The DDPL output contains a total of 3,651 forms beginning with strings

corresponding to one of the prefixes postulated by the model. Of these, 382 are actually

treated by the model as prefixed. Clearly, it was not feasible to ask the semantic

transparency judges to assign a rating to all 3,651 forms. Thus, the corpus presented to the

judges was constructed in the following way.

First, I made a preliminary division of the 382 words treated as prefixed by DDPL

into two categories: words that I judged to be obviously prefixed (productively formed,

semantically transparent), and words that may or may not be prefixed (this preliminary list

included a wide range of types, from obviously non-prefixed words such as adage to only

slightly lexicalized forms such as inhumane). The first list was composed of 101 words,

the second list of 181 words. I randomly selected 10 words from the first list, and I kept all

the 181 words from the second list.

From the list of the remaining 3,269 words treated as simple by DDPL, I then

randomly selected 10 more words that were obviously prefixed and completely transparent,

and 200 words that may or may not be prefixed.

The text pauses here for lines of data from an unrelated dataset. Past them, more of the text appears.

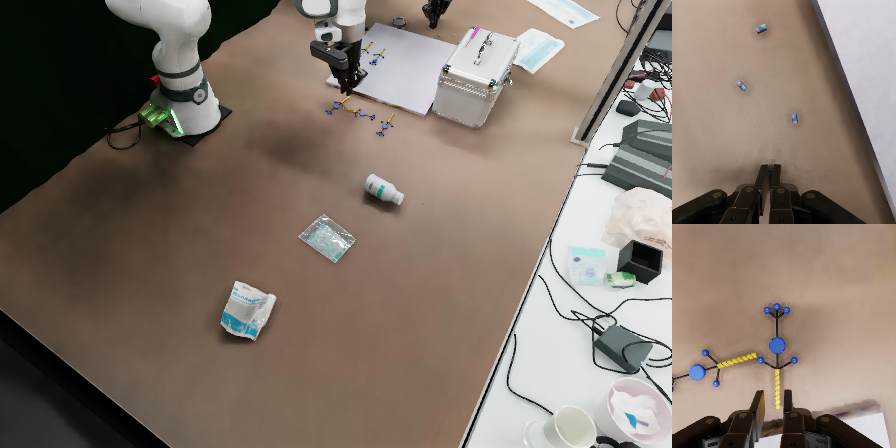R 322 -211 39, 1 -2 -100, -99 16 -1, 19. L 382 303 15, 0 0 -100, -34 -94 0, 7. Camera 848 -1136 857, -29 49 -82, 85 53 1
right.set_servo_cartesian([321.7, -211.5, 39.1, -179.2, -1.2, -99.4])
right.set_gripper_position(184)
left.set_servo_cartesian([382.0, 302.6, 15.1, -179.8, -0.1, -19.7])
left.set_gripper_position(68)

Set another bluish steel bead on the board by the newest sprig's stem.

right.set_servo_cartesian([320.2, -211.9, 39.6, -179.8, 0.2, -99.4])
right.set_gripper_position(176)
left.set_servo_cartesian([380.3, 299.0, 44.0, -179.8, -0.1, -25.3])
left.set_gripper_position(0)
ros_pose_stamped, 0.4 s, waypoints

The corpus presented to the three judges was composed of the 20 completely

transparent words and 381 “ambiguous” words selected in this way. The 20 completely

transparent words served both as a control and, more importantly, they were added in order

to try to minimize the risk that judges would assign high ratings to some semantically

opaque forms merely in order to make use of the whole range of the rating scale.

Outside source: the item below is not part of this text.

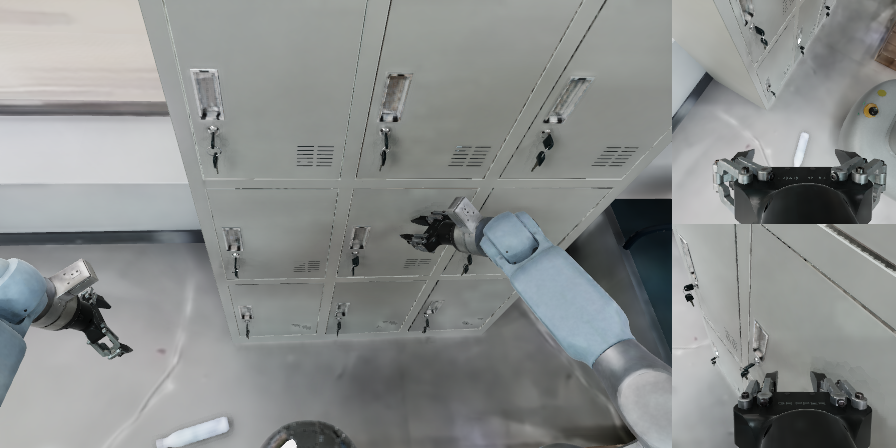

The judges were two graduate students and one postdoctoral fellow in the UCLA

Linguistics Department, and were selected because of their strong background in

morphology and morphological processing. I selected expert judges because I wanted to

make sure that they would understand the task, and in particular that they would understand

the distinction between rating forms on the basis of semantic transparency vs.

morphological complexity.

Judges were asked to rate the words in the corpus on a scale from 1 to 5, assigning

1 to completely opaque words and 5 to completely transparent words.

A series of correlation analyses showed that the judges’ ratings were highly

correlated (both Pearson and Spearman correlation coefficients in all pairwise comparisons

were higher than .7). Thus, I computed the average cross-judge rating for each word in the


As expected, the 20 transparent words received very high ratings (the mean rating

for this set of words was 4.89). Of the remaining forms, 97 out of the 181 words treated as

prefixed by DDPL received an average rating lower than 2.5; 183 out of the 200 words

treated as simple by DDPL received an average rating lower than 2.5. Notice the

asymmetry between the two sets: just a little more than half of the complex-for-DDPL

words that were pre-selected as potentially opaque are indeed semantically opaque, whereas

90% of the simple-for-DDPL words that were pre-selected as potentially opaque are indeed

semantically opaque. This suggests that, although DDPL did not have access to semantic

information, the model did show a preference for treating semantically opaque words as

simple. This is good from the point of view of a general assessment of the DDPL

performance, but it made it harder to design the survey presented here.

The corpus for the second survey was thus composed of the 97 complex-for-DDPL

forms that had a semantic rating lower than 2.5, and 97 randomly selected words from the

183 simple-for-DDPL words with a semantic rating lower than 2.5. I decided not to add a

control set of semantically transparent forms, as I wanted to maximize the participants’

sensitivity to differences in morphological status among opaque words. If some

semantically transparent words had been inserted, speakers would have probably reserved

the high values of the rating scale for such forms, “squeezing” the ratings of semantically

opaque words within a narrow range at the bottom of the scale.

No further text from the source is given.